Quando o Benfica caiu para o PAOK na eliminatória para a Liga dos Campeões, uma certeza pairou sobre as cabeças inchadas encarnadas: seria preciso fazer dinheiro. E a melhor forma, se não a única, de se fazer dinheiro no futebol para tapar um buraco inesperado é vendendo. Era bonito imaginar que a solução seria fazer caixa com os excedentários, mas como é que se valoriza quem não tem lugar no seu próprio clube?
Não há mágica no futebol. Nestes momentos, é preciso vender o que tiver de mais valioso para fazer frente às despesas. No caso do Benfica, apenas um jogador tinha todas as características que o mercado das grandes ligas quer: idade e margem para progredir, atuar em alto nível e um preço barateado pela necessidade do vendedor ser maior que a do comprador: Rúben Dias.

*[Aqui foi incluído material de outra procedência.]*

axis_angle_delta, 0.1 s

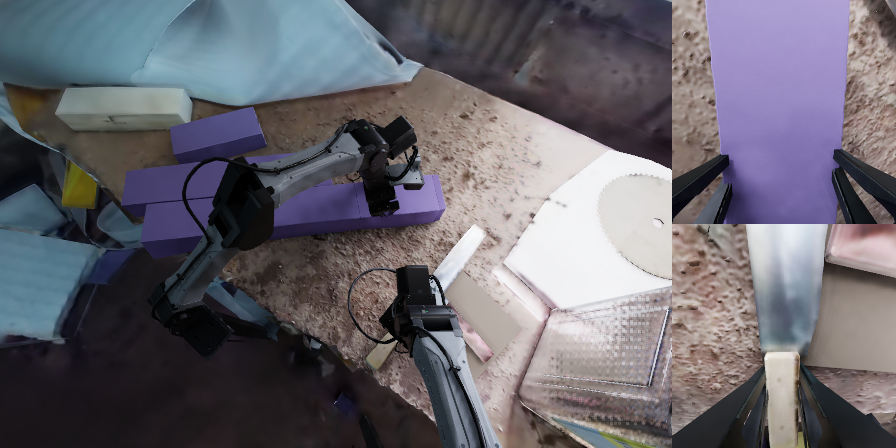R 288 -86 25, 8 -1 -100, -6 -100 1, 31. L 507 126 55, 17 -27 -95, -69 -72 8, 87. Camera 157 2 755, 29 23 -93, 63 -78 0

Único titular indiscutível da Seleção Portuguesa a andar com a águia ao peito, já era esperado que, cedo ou tarde, Rúben seria recrutado para uma liga mais poderosa que a portuguesa, mero entreposto para campeonatos com clubes de maior poder aquisitivo. Pior para o Benfica que a falta dos esperados milhões da Liga dos Campeões praticamente tenha anulado a capacidade negocial encarnada, tanto que, incluído Otamendi por €15 milhões, na prática as Águias venderam-no por €53 milhões, valor bem abaixo do que se esperava e que, sem o inflacionado argentino, deveria causar embaraços à direção benfiquista a poucos dias das eleições. Fora essa questão, porém, não se pode tratar disso com espanto.
Por mais que faça falta a imagem do zagueiro firme, anímico, que nasceu para ser um capitão que independe de andar com uma tarja ao braço para sê-lo, o outro que vem no negócio, Otamendi, preenche também estes aspectos de postura que toda equipa deve ter - e que os adeptos praticamente tratam como fetiche quando quem os reúne é de casa. Neste caso, há até um ganho, dependendo dos olhos de quem vê. Internacional argentino, Otamendi já conhece o futebol português e tem uma rodagem que, obviamente, Rúben Dias jamais teria somente a jogar no Benfica, a não ser que a fasquia de suas atuações não fosse tão alta, o que faria desnecessárias análises como esta.
Rúben apresenta problemas que somente o tempo e a prática no mais alto rendimento irão corrigir, sobretudo nos jogos maiores. Somente na Seleção Portuguesa é que ele sempre apresentou o futebol que justificasse um investimento maior do que o feito pelo City e que era esperado antes da pandemia pelo presidente Vieira, que garantia ter conversas para abrir mão dele - e de Carlos Vinícius - por valores a rondarem os €100 milhões da multa. E, sabe-se, não é com a Federação Portuguesa de Futebol que se negoceia, é com o Benfica, e todo o entorno entra na conta.
Do lado prático, ao Benfica, seja qual for o defensor a preencher a lacuna do último titular produzido na Caixa Futebol Campus, cabe confiar na capacidade de Jorge Jesus para adaptar a forma de jogar sem ter o primeiro pé que construía as jogadas, lá de trás. . No mais, que se dê valor ao terreno percorrido por Rúben Dias desde os primeiros chutes, com 12 anos de idade, há 11 anos.
Queira ou não o torcedor encarnado, três temporadas a titular, uma Copa do Mundo no currículo, um título nacional e a ida para um dos grandes tubarões do futebol mundial é um percurso que nem todo grande jogador feito em casa cumpre por aí. Lembrem-se dos seus novos companheiros de clube, Bernardo Silva e João Cancelo, que mal frequentaram o balneário principal da Luz e que viveram todos os seus grandes dias na carreira a defender outro distintivo.
Convenhamos: até que durou bastante.